Schwäbische Zeitung (Friedrichshafen)
Falsche Polizisten: Angeklagter bricht sein Schweigen
Mutmaßlicher Mittelsmann einer Betrügerbande weist Vorwürfe zurück und bezichtigt Zeugen der Lüge
FRIEDRICHSHAFEN - Auch am siebten Tag der Berufungsverhandlung gegen den mutmaßlichen Mittelsmann einer internationalen Betrügerbande hat es am Landgericht Ravensburg am Mittwoch noch keinen Urteilsspruch gegeben. Dafür aber erstmals eine Erklärung des 28-jährigen Angeklagten, die er seinen Verteidiger verlesen ließ. Darin wies er die gegen ihn erhobenen Vorwürfe zurück und bezichtigte den Hauptbelastungszeugen der Lüge.
Bei dem Angeklagten soll es sich um den sogenannten Logistiker einer Bande von Betrügern handeln, die von der Türkei aus ältere Menschen in Deutschland anrufen, sich als Polizisten ausgeben und ihre Opfer dazu bringen, ihnen größere Geldsummen zu überlassen. Aufgabe des Logistikers ist es, im Auftrag der Hintermänner die Abholung des Geldes zu organisieren. Dies soll der 28-Jährige von einer Shisha Bar in Bremen aus getan haben. Richter und Schöffen am Amtsgericht Tettnang sahen es als erwiesen an, dass er in einem konkreten Fall in Friedrichshafen, wo es um 100 000 Euro ging, die beiden Geldabholer beauftragt hat. Das Tettnanger Urteil: eine Freiheitsstrafe von drei Jahren und fünf Monaten. Die Geldabholer waren zuvor bereits zu Bewährungsstrafen verurteilt worden.
Gegen das Urteil legten sowohl Verteidigung als auch Staatsanwaltschaft Berufung ein, weshalb der Fall am Landgericht Ravensburg seit Juli erneut aufgerollt wird. Kurz vor Abschluss der Beweisaufnahme äußerte sich der Angeklagte nun erstmals selbst zu den Vorwürfen – in Form ei- ner von seinem Verteidiger verlesenen Erklärung. Darin bestritt er ausdrücklich, die Geldabholer beauftragt zu haben und lieferte eigene Erklärungen für verschiedene Indizien, die aus Sicht von Kriminalpolizei, Staatsanwaltschaft, Richter und Schöffen ein Gesamtbild ergeben hatten, das zusammen mit den detaillierten, belastenden Aussagen eines der beiden Geldabholer letztlich zum Schuldspruch geführt hatte.

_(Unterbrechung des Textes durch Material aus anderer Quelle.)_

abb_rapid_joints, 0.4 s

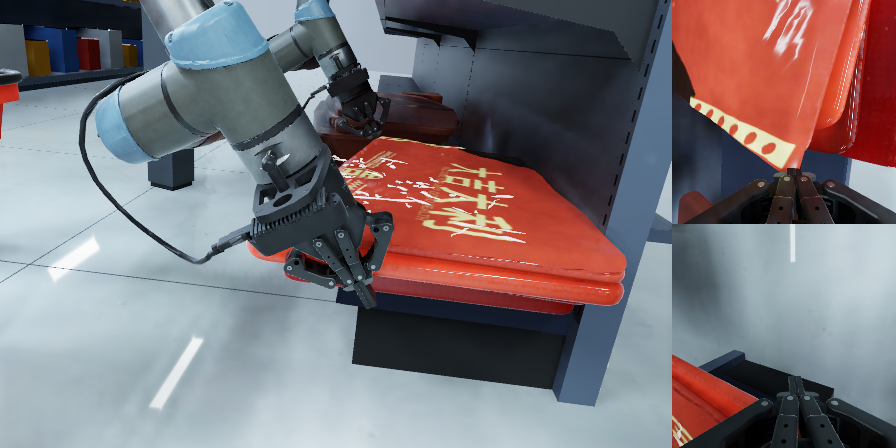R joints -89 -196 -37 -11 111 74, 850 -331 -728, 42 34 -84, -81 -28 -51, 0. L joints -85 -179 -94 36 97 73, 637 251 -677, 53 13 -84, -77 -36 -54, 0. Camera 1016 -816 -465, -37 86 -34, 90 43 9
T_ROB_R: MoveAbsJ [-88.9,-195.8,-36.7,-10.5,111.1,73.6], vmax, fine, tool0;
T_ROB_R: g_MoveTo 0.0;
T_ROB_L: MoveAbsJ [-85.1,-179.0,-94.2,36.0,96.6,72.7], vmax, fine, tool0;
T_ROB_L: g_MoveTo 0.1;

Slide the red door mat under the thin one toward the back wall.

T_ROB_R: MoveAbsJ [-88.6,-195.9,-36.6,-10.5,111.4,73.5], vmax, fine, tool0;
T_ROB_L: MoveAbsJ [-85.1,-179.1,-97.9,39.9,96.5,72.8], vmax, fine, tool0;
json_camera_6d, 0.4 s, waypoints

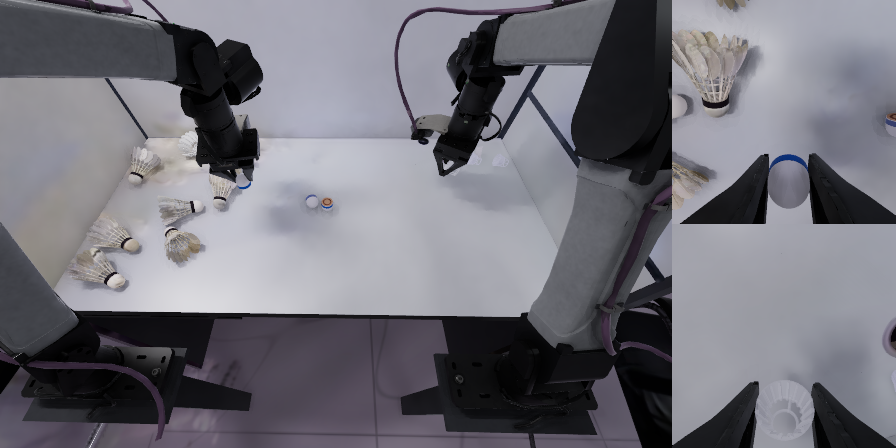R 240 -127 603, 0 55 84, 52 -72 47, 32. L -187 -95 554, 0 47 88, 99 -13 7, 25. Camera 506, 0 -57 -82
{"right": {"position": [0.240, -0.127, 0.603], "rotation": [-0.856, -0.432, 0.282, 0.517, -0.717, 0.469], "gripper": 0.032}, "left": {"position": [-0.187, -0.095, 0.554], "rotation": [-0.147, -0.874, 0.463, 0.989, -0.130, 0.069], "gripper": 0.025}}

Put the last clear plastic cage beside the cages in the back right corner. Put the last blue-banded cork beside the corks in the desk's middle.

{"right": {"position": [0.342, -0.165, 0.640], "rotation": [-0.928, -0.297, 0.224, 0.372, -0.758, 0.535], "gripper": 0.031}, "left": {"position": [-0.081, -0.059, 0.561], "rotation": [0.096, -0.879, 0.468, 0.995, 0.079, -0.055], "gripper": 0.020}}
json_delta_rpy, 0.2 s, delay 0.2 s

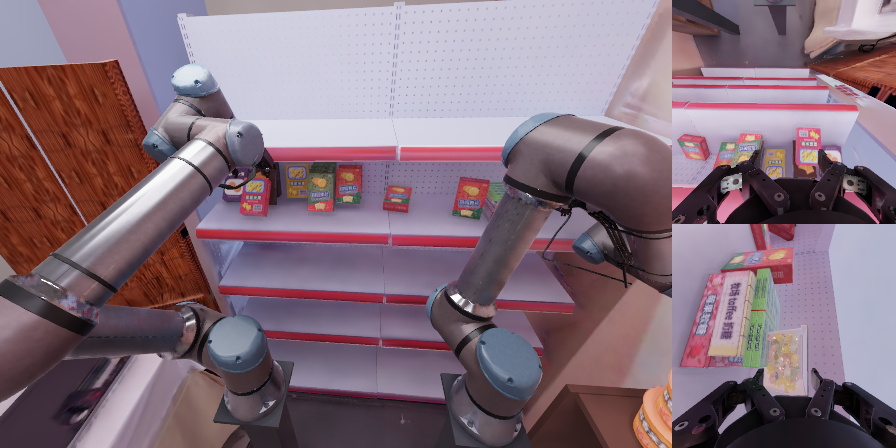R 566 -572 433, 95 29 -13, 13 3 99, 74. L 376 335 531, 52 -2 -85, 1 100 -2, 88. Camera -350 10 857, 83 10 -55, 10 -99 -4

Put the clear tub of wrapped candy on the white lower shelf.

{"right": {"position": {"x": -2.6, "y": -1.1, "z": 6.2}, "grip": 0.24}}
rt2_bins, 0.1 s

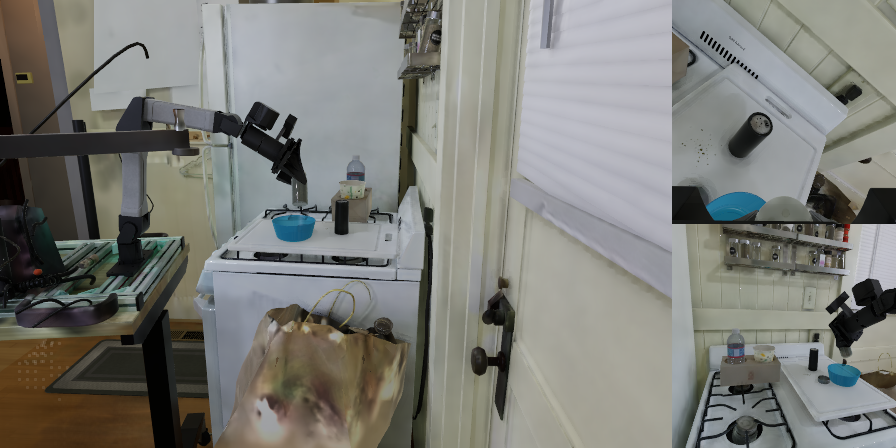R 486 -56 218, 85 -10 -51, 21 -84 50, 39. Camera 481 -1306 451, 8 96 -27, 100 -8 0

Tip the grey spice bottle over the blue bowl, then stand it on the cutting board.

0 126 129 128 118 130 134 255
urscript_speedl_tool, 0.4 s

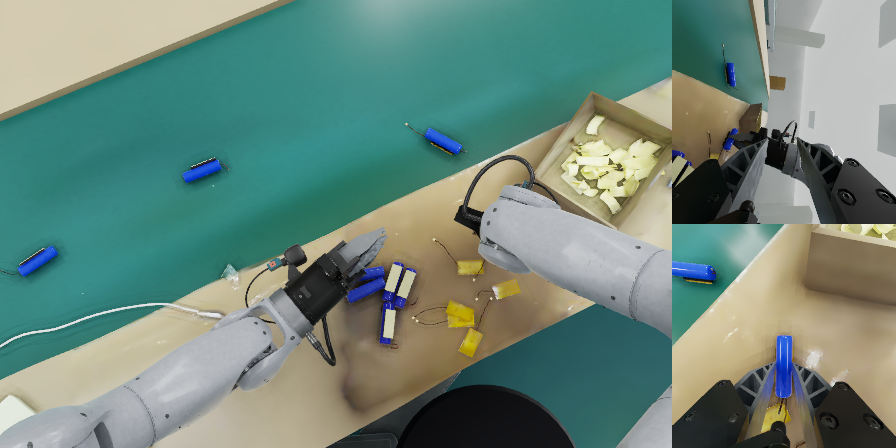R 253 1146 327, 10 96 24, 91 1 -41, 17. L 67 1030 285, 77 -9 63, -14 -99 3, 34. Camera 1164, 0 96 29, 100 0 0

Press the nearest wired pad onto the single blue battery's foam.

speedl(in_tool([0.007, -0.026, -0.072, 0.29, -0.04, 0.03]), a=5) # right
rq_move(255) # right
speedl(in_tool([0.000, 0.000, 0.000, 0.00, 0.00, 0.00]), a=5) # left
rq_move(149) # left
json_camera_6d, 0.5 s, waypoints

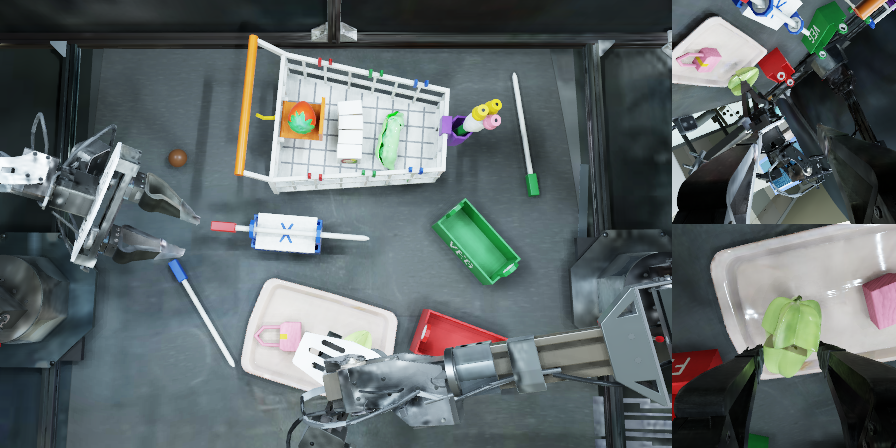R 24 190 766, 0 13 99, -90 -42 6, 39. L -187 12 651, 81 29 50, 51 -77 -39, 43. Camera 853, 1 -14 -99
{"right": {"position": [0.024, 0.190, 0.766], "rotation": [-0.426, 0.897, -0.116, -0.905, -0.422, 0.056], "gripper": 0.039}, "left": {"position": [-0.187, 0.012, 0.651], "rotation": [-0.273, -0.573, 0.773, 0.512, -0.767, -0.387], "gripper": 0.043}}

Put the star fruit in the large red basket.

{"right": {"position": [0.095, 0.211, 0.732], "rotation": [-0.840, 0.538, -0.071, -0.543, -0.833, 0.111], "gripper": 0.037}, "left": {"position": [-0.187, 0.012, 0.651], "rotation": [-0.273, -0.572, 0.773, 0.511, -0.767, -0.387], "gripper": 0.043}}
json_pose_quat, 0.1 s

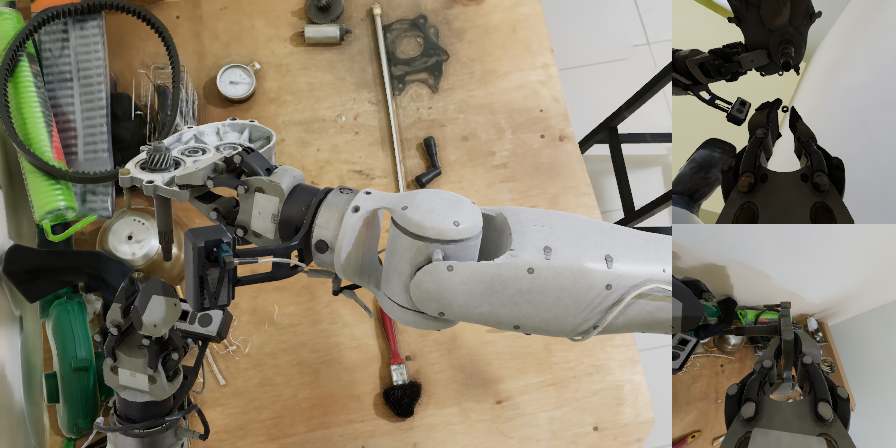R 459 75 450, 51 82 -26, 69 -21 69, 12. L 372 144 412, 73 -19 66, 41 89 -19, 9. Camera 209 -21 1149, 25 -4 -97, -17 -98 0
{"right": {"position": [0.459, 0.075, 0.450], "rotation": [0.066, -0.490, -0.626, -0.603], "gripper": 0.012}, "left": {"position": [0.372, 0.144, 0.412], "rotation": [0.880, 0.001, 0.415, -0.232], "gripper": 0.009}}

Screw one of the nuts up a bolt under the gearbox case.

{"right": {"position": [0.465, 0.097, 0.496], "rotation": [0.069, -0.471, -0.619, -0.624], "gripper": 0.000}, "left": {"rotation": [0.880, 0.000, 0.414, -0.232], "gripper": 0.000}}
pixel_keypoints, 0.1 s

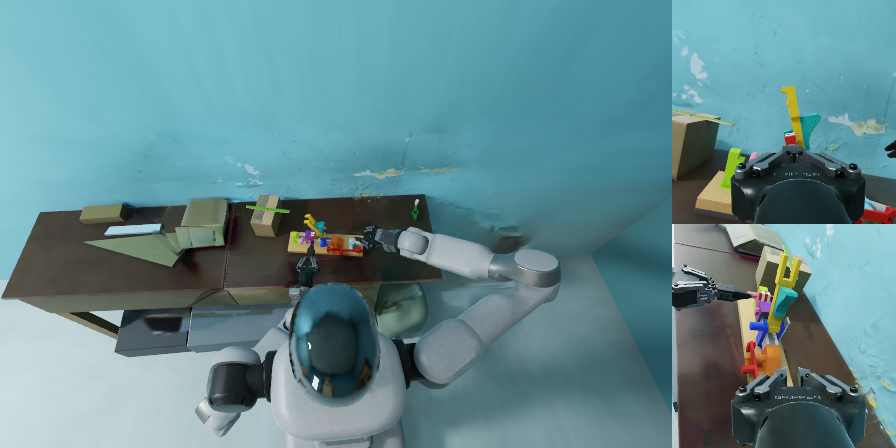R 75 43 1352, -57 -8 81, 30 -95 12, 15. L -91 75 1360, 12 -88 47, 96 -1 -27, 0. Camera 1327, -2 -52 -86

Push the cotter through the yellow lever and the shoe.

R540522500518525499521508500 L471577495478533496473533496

Ferner wies der Angeklagte darauf hin, dass diese angeblichen Indizien in keinem Zusammenhang mit der ihm vorgeworfenen Straftat stünden – und kritisierte, dass die Glaubwürdigkeit des Hauptbelastungszeugen nicht ordentlich geprüft worden sei. In seiner ersten polizeilichen Vernehmung hatte der Geldabholer zunächst einen anderen Beteiligten als Auftraggeber genannt und erst nach einem Verteidigerwechsel den nun Angeklagten ins Spiel gebracht. Dessen Verteidiger argumentierte bislang so, dass vor al- lem die Aussicht auf eine mildere Strafe für sich selbst zu dieser belastenden Aussage geführt haben soll. Um die Glaubwürdigkeit des Zeugen zu erschüttern, beantragte er, einen weiteren Zeugen aus Bremen zu laden – gegen den übrigens in einem anderen Betrugsfall mit der Polizistenmasche ermittelt wird. Dieser Mann berichtete nun, dass er am Morgen der Geldabholung gemeinsam mit dem Belastungszeugen in Bremen ein Auto gemietet und ein anderes Mietfahrzeug zurückgegeben habe – was sich anhand der Unterlagen des Vermieters offenbar belegen lässt und den Aussagen des Belastungszeugen widerspricht. Dieser hatte ausgesagt, dass er an jenem Morgen vom Angeklagten abgeholt und auf der Fahrt zur Shisha Bar mit der Fahrt an den Bodensee beauftragt worden sei.
Fortgesetzt wird die Verhandlung am Landgericht Ravensburg am 6. September.